There are three main types of blood cancers. Leukemia is a cancer found in your blood and bone marrow, lymphoma is a blood cancer that affects the lymphatic system and myeloma is a blood cancer that specifically targets plasma cells. Each year, these types of cancer account for approximately 10% of all new cancer diagnoses.
- An estimated 178,520 new cases of leukemia, lymphoma and myeloma will be diagnosed in the U.S. in 2020, with 56,840 deaths expected to result from the diagnosis.
- Every three minutes, one person in the U.S. is diagnosed with a blood cancer.
- Leukemias are the most common cancers in children and account for 28% of all childhood cancers.
- More than 1.3 million people in the U.S. are either living with or in remission today from a blood cancer.
Source: American Cancer Society’s Cancer Facts & Figures 2020 and and The Leukemia & Lymphoma Society
Blood Cancer Research
In addition to specific projects listed below, genomics research is helping us attack blood cancers – and all types of cancer. NFCR has distinguished itself from other organizations by emphasizing long-term, transformative research and working to move people toward cancer genomics.
Leukemia is a great success story for cancer research — one in which NFCR-affiliated scientist Dr. Curt Civin played an important role. His early work on bone marrow stem cell transplantation was partially responsible for the dramatic increase of the five-year survival for all types of leukemia over the past 20 years.
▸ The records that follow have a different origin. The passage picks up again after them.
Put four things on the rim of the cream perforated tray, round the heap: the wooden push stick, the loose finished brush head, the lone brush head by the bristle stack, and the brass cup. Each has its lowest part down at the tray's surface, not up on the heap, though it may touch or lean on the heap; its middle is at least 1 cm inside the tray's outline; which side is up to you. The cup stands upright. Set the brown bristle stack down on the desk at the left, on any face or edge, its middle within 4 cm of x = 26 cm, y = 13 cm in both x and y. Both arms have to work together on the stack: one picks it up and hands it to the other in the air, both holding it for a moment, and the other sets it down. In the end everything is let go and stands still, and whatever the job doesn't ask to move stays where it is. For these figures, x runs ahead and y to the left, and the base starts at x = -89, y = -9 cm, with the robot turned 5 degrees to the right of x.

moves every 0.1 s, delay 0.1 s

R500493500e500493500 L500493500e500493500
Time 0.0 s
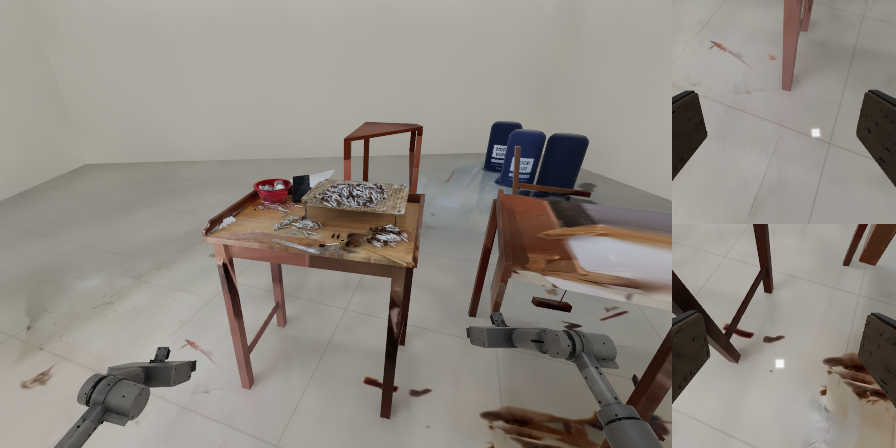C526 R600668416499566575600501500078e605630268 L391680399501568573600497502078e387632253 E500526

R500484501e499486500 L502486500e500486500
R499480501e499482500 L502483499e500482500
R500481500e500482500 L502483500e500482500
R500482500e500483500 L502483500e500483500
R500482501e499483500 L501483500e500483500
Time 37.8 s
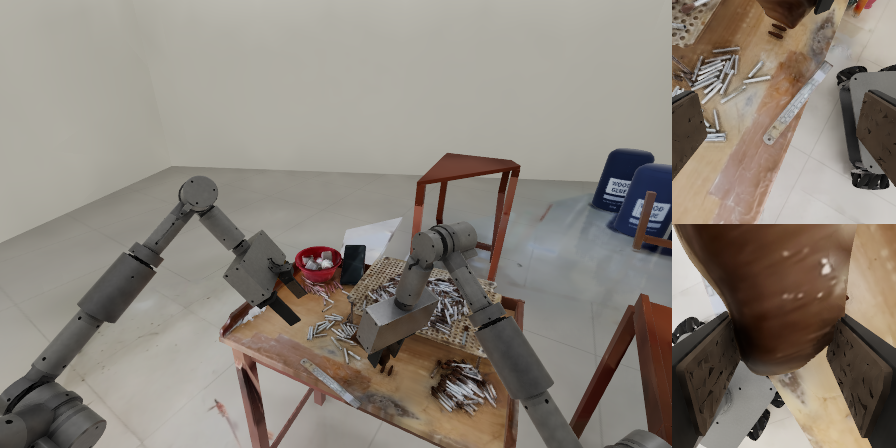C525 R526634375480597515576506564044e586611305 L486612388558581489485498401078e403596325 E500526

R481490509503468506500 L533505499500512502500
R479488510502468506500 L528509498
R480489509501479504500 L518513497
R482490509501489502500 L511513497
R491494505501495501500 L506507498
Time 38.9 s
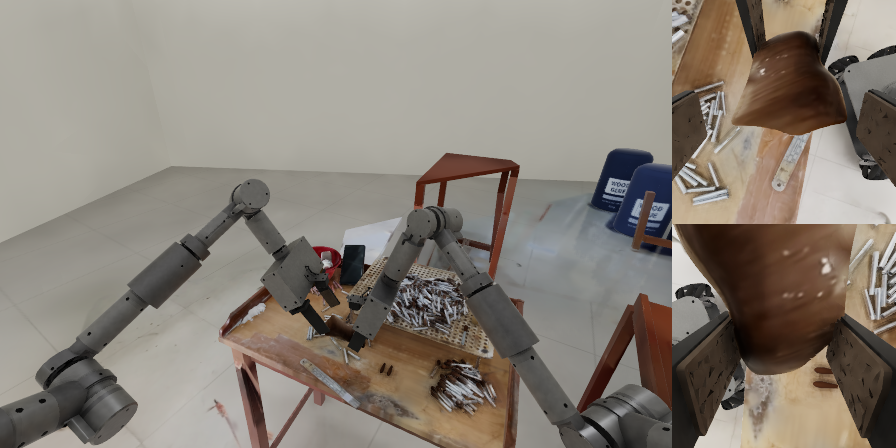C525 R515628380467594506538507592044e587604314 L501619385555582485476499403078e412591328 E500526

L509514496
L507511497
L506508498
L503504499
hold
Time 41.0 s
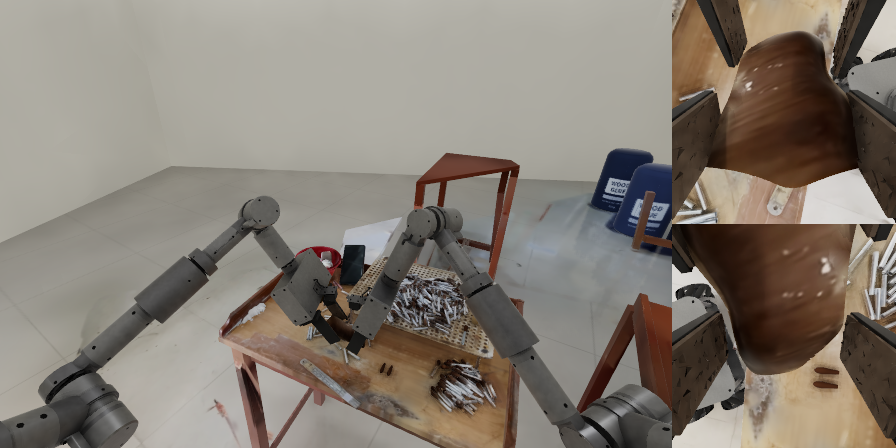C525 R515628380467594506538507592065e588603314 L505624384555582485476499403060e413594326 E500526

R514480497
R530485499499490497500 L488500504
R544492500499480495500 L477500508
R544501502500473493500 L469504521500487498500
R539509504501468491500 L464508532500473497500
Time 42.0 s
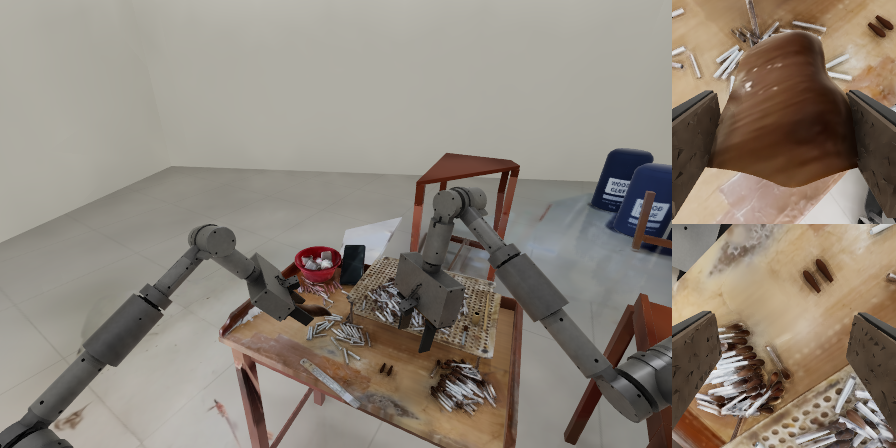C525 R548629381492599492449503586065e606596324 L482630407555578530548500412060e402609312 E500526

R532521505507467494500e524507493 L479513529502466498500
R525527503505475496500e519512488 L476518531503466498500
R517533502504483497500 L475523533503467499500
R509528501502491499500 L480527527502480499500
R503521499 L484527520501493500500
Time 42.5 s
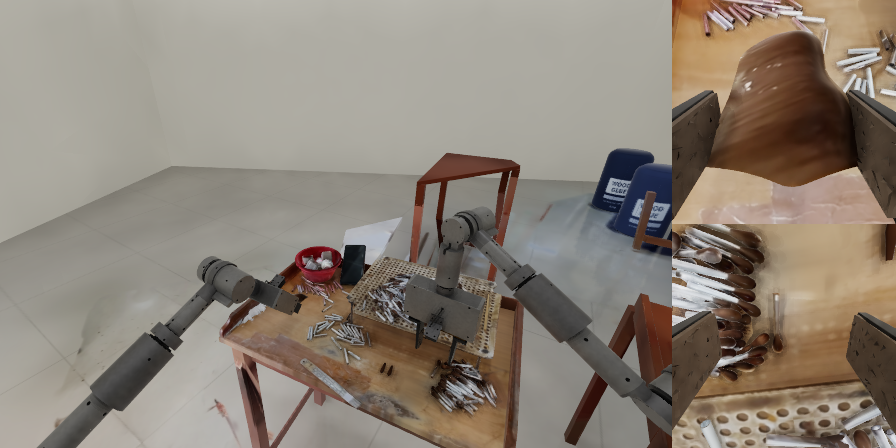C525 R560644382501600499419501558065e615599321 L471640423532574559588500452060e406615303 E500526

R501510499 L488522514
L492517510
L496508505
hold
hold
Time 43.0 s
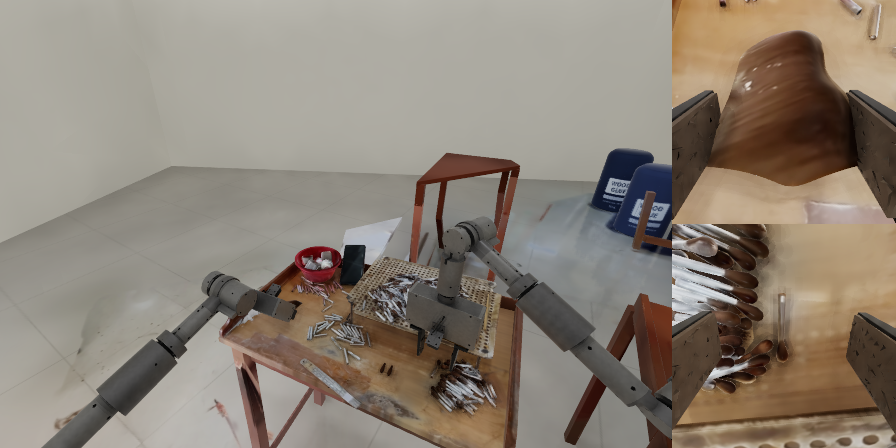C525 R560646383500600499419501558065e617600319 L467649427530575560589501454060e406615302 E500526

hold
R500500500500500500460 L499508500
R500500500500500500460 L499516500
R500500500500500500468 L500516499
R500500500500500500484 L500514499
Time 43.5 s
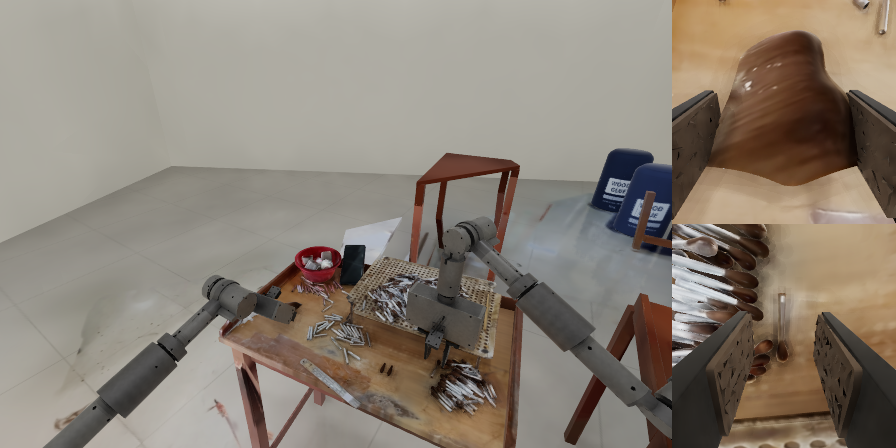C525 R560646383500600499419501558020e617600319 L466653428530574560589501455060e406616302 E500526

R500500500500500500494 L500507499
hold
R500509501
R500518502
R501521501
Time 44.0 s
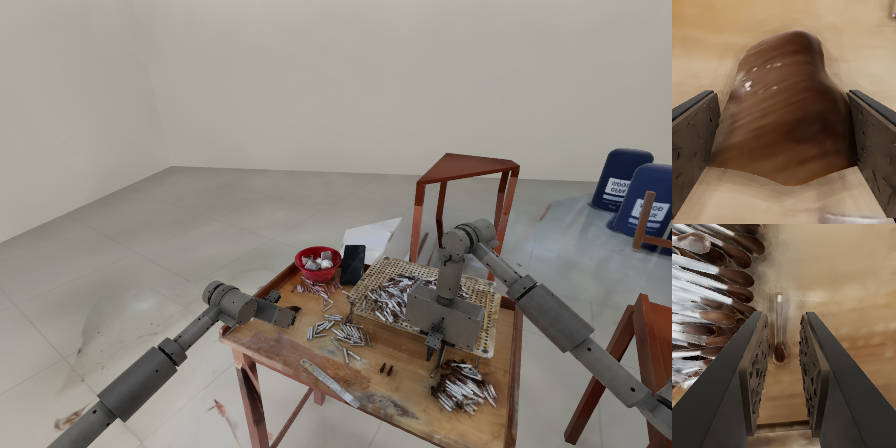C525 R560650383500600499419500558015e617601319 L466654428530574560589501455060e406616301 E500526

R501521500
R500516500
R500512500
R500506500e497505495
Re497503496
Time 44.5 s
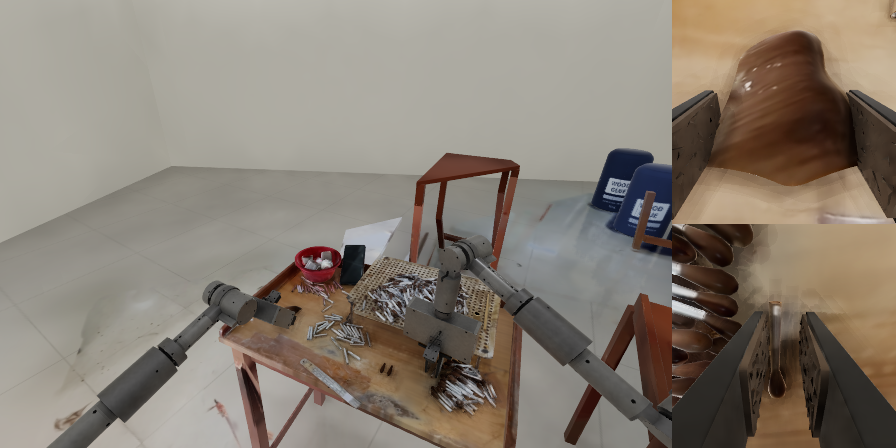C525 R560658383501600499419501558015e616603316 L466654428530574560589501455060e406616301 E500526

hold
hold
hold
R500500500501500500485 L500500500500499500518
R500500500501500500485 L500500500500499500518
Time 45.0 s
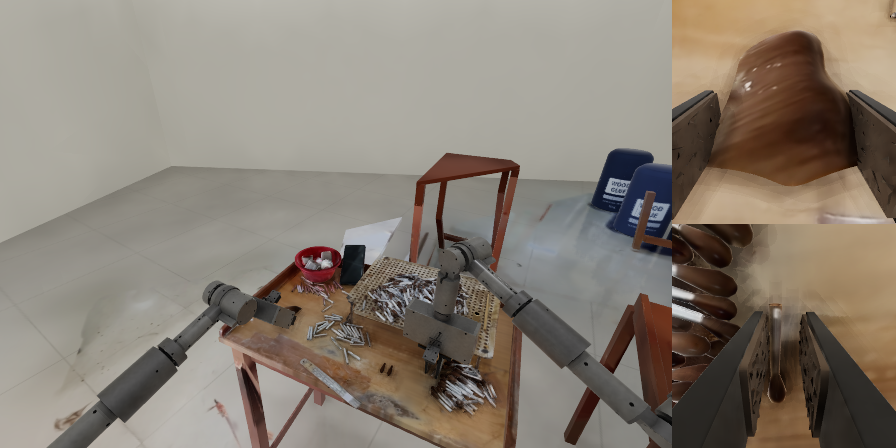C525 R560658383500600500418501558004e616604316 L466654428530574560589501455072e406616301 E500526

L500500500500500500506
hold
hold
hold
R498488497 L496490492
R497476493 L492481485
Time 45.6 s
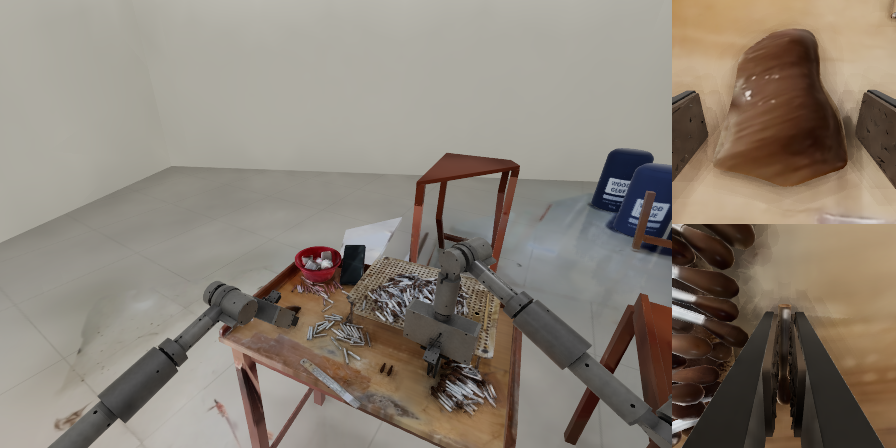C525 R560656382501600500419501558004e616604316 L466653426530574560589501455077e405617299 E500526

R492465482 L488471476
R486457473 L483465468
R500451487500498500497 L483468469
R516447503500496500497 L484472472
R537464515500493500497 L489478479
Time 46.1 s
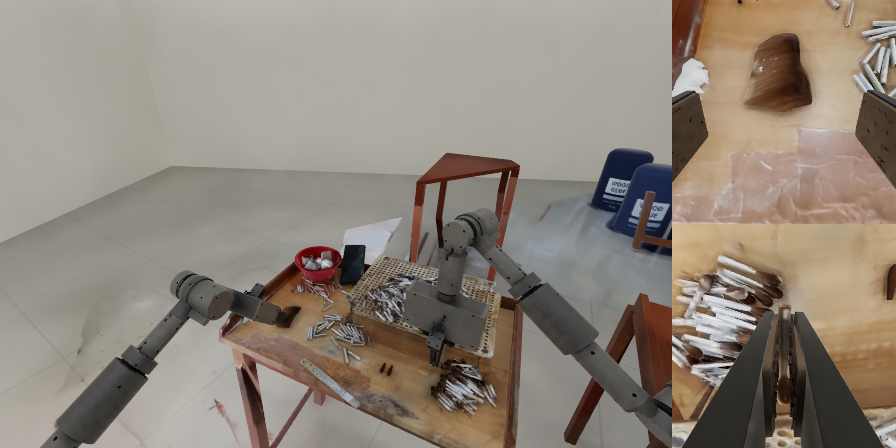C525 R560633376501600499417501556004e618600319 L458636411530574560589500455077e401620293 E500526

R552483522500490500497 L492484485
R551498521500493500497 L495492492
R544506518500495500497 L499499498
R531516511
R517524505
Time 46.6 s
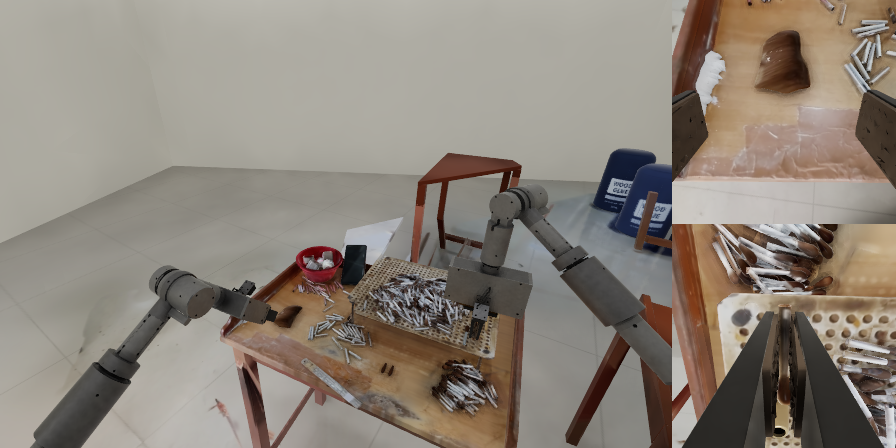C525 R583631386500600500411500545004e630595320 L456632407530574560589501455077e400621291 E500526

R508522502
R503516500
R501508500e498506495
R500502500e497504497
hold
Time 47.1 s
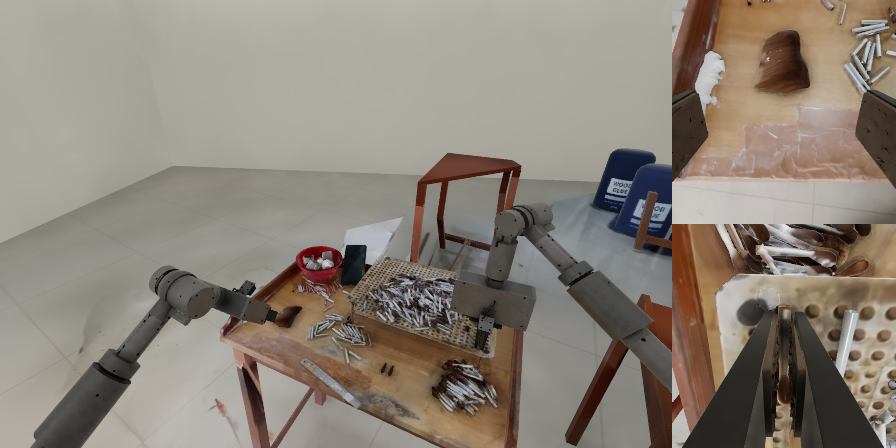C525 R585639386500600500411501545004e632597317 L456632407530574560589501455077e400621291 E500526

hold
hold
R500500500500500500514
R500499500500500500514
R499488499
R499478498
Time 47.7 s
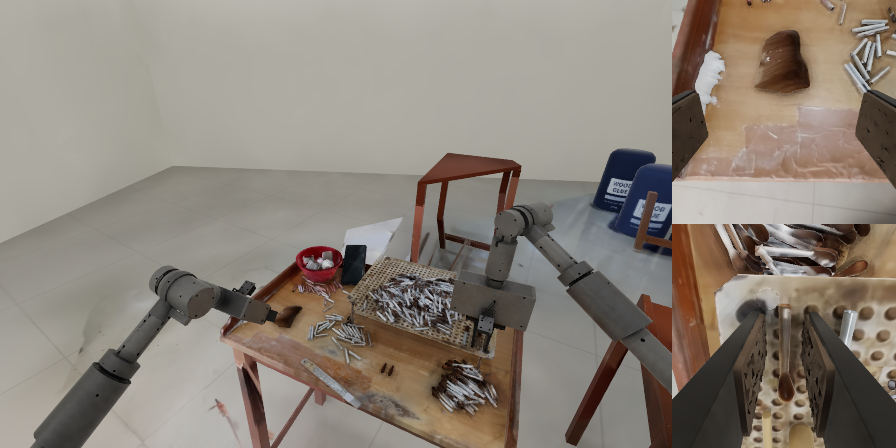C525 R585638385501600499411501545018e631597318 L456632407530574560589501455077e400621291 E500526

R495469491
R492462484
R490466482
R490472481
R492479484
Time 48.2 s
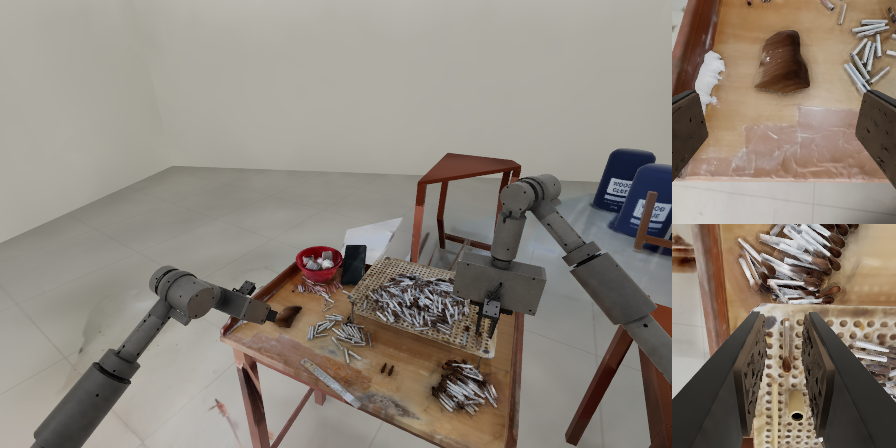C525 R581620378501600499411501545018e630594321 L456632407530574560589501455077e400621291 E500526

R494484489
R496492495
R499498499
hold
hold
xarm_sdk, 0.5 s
And now, for patients still suffering from cancer and waiting for a cure, Dr. Civin’s current research may once again hold the key. Acute myeloid leukemia (AML) is the deadliest form of leukemia. Dr. Civin discovered that artemisinins – a class of drugs with low toxicity used to successfully treat malaria – are also effective in killing AML cancer cells. Through research, he identified ART-838, a specific artemisinin compound, that shows remarkable effectiveness against leukemia cells and works well in combination with established anti-leukemia drugs. Further, it doesn’t appear to harm normal bone marrow cells. With support from NFCR’s AIM-HI Translational Research Initiative, next generation drug modeling software is creating the best chemical structure of ART-838 for optimal treatment outcomes for AML patients.
NFCR-funded scientist Dr. Michael Sporn, conducted research on fenrentinide, a drug with similar structure to Vitamin A. He proved its safety for use in humans. It subsequently was shown to be both safe and efficacious in treating several cancers. However, fenretinide is poorly soluble in water (our bodies are composed of 60% water) and as a drug, it faced the challenge of delivering adequate doses to tumor cells. With support from the NFCR AIM-HI Translational Research Initiative, a novel delivery system has been designed to solve this problem. The unique delivery agent and fenrentinide have gained approval to treat T cell-non Hodgkin lymphoma patients who have relapsed or stopped responding to their current therapy. Enrollment in the Phase 1 trial begins in 2020.
With NFCR support since 2006, Dr. Wei Zhang, a leader in precision oncology, characterizes underlying genetic mechanisms responsible for cancer growth and progression. His research addresses the variability in cellular properties, within and across cancer types, which often leads to treatment resistance and poor survival in patients. Dr. Zhang’s precision oncology approach has the potential to improve outcomes for T cell non-Hodgkin’s lymphoma and Acute Myeloid leukemia (AML) patients that have stopped responding to standard treatments.
Dr. Cesare Spadoni is leading a team to develop treatments for the most common pediatric cancers with the poorest prognosis including Acute Myeloid Leukemia. In the oncology community, there is a void of cancer drugs specifically developed to treat children. His team identifies and characterizes new oncogenic pathways and the pathway interconnections may facilitate development of novel pediatric cancer drugs, ensuring more effective and less toxic cancer treatments. With this information, the scientists aim to repurpose known drugs and identify new combinations of drugs for pediatric cancers. They hope this research and drug discovery philosophy will bring a new treatment for AML in children.
Dr. Spadoni’s team with support from the NFCR AIM-HI Translational Research Initiative is first focusing their treatment development efforts on the difficult-to-treat cancer, rhabdomyosarcoma. A clinical trial is planned in 2020.